Building upon Success

I love the outdoors. Walking through a forest is my version of attending Church; it is the closest I feel to a spiritual experience. From the time my kids were babies I’d take them on regular hikes through the beautiful North Shore mountains. But as they grew past carrying age (and I backpacked my boy until he was over 30 lbs) we started having problems. Son (and sometimes Daughter) would inevitably end up whining, having meltdowns, and my frustration with that lead us to where we are now – with kids who claim to “hate” walking through the outdoors (and we have acres of forest literally right next door to us!).

I eventually gave up on getting them out for regular hikes because it wasn’t worth the battle to get them into the car, the battle around why I can’t carry them back to the car when they decide they’ve had enough, and listening to them talk about how rotten the experience was all the way home. I would shake my head in shame: how did I, someone who loves the outdoors so much, end up with two kids who would rather spend all day inside then be dragged on a walk through the woods? Every once in a while I could convince them to go geocaching – the lure of the prizes in the cache helped – and they would start out enthusiastically…

Trying to keep up with them.

…but it would always end in tears and thus resistance the next time I suggested it.

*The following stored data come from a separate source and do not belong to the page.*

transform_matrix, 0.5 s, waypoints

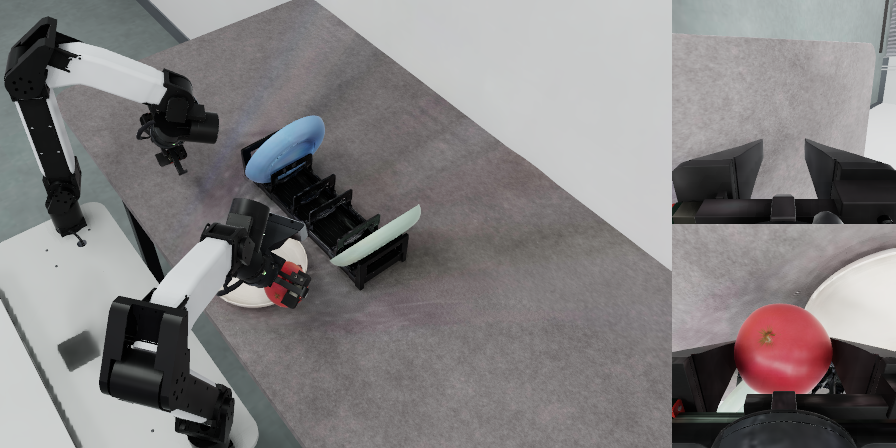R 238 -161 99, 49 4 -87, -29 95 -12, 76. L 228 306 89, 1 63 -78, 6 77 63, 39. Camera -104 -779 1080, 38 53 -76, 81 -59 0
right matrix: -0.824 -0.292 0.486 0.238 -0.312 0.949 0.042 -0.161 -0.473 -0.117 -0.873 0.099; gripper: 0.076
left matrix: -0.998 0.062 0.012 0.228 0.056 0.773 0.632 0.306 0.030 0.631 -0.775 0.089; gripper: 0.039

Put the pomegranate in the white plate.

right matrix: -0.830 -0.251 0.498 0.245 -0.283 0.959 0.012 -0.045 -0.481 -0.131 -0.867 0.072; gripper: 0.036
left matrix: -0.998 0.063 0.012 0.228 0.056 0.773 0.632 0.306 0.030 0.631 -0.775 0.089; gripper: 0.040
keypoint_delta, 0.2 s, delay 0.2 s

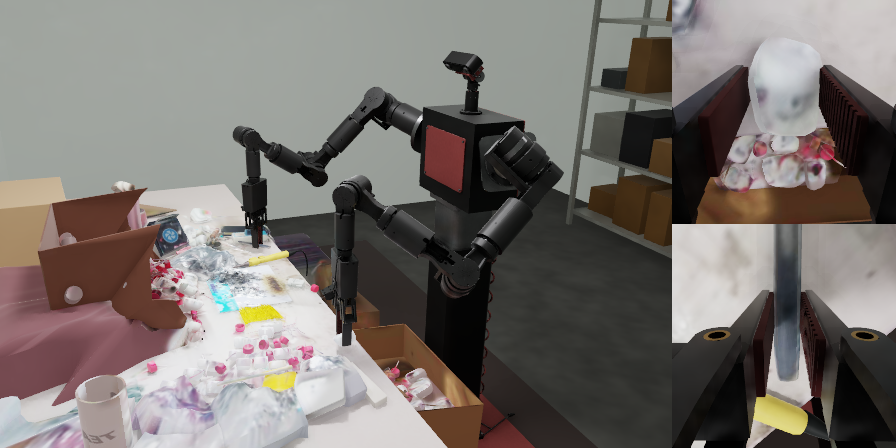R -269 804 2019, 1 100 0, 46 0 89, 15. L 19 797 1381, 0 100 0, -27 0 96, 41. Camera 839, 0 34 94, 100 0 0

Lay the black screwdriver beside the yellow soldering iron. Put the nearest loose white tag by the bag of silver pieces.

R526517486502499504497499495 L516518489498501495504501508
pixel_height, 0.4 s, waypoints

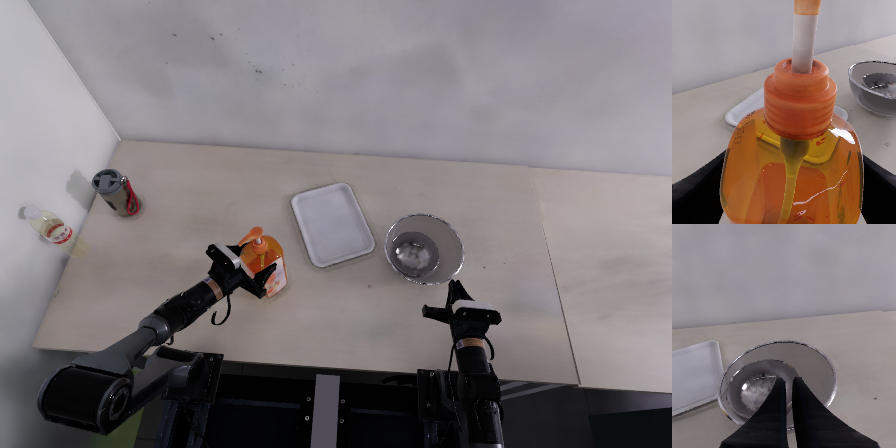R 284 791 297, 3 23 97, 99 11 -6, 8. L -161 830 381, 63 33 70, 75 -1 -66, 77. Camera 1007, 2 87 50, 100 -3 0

Daughter is 9 now and is able to understand that for me, hiking is amazing and wonderful and I want to share it with her. So even though she claims to not like it she has actually offered to come with me simply because she knows I like it. I think for her it was more her brother’s meltdowns and my obvious frustration and disappointment that made it unpleasant. So there is hope for her yet. But Son is still very resistant.

Well, I recently had an epiphany on this when I realized that my son tires VERY easily. Low muscle tone combined with an overall lack of interest in physical fitness meant he could not go very far. He’d be done when I was just warming up and so I couldn’t comprehend that he was truly tired, plus in my desire to stay out longer I’d try to plead for more time. He’d give in for a while…

A game of hide-and-seek keeps things going for a while...

…but then have a sudden meltdown. I finally realized that perhaps this was why he claimed to hate hiking – it always ended in misery for him. I thought that if perhaps I honoured his signs of being tired right from the start, rather than trying to wring every last drop of conciliation from him, maybe it would be the world’s shortest hike but at least it would be a positive experience for him.

Recently I managed to convince them to give it a try again. We were going geocaching and they do enjoy getting the little prizes from the cache. I threw in a trip to the coffee shop for hot chocolate afterwards, and I let the dog ride in the back seat with them (instead of in the very back). The final incentive was suggesting that DS bring his video camera – he likes to shoot films. I picked a cache site that was close to the parking spot so we found the cache quickly, then as soon as DS gave a hint that he was done I asked him point blank “Are you ready to go now?”. He said yes, and I said “okay, well that is what we will do then”. It was the first time in ages we’ve ended a hike on a positive note. I’m planning to repeat this and my hope is that when DS can trust that we will go when he is ready, he’ll be less resistant.

Being in charge of the handheld GPS is an incentive.

Taking a break to play Rock, Paper, Scissors.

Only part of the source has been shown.